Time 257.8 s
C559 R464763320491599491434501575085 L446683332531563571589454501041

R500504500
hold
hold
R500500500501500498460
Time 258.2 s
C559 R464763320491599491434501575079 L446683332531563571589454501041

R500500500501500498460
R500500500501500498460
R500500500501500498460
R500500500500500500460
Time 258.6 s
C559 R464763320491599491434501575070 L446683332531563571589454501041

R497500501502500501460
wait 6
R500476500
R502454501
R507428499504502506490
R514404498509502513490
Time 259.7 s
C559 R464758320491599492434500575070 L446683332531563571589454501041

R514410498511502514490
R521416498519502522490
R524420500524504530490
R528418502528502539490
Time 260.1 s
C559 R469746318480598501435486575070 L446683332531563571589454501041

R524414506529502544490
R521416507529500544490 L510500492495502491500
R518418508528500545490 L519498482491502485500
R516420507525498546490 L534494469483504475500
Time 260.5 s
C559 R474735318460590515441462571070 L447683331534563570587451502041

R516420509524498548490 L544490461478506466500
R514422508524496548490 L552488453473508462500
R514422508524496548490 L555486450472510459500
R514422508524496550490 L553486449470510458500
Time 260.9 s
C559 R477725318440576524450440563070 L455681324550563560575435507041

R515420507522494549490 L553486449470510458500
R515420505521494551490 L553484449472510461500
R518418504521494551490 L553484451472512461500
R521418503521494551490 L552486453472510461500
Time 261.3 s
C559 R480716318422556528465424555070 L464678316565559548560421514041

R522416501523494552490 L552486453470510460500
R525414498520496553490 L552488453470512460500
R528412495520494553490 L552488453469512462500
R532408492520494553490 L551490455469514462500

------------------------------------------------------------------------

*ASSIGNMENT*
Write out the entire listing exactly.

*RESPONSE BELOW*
Time 257.8 s
C559 R464763320491599491434501575085 L446683332531563571589454501041

R500504500
hold
hold
R500500500501500498460
Time 258.2 s
C559 R464763320491599491434501575079 L446683332531563571589454501041

R500500500501500498460
R500500500501500498460
R500500500501500498460
R500500500500500500460
Time 258.6 s
C559 R464763320491599491434501575070 L446683332531563571589454501041

R497500501502500501460
wait 6
R500476500
R502454501
R507428499504502506490
R514404498509502513490
Time 259.7 s
C559 R464758320491599492434500575070 L446683332531563571589454501041

R514410498511502514490
R521416498519502522490
R524420500524504530490
R528418502528502539490
Time 260.1 s
C559 R469746318480598501435486575070 L446683332531563571589454501041

R524414506529502544490
R521416507529500544490 L510500492495502491500
R518418508528500545490 L519498482491502485500
R516420507525498546490 L534494469483504475500
Time 260.5 s
C559 R474735318460590515441462571070 L447683331534563570587451502041

R516420509524498548490 L544490461478506466500
R514422508524496548490 L552488453473508462500
R514422508524496548490 L555486450472510459500
R514422508524496550490 L553486449470510458500
Time 260.9 s
C559 R477725318440576524450440563070 L455681324550563560575435507041

R515420507522494549490 L553486449470510458500
R515420505521494551490 L553484449472510461500
R518418504521494551490 L553484451472512461500
R521418503521494551490 L552486453472510461500
Time 261.3 s
C559 R480716318422556528465424555070 L464678316565559548560421514041

R522416501523494552490 L552486453470510460500
R525414498520496553490 L552488453470512460500
R528412495520494553490 L552488453469512462500
R532408492520494553490 L551490455469514462500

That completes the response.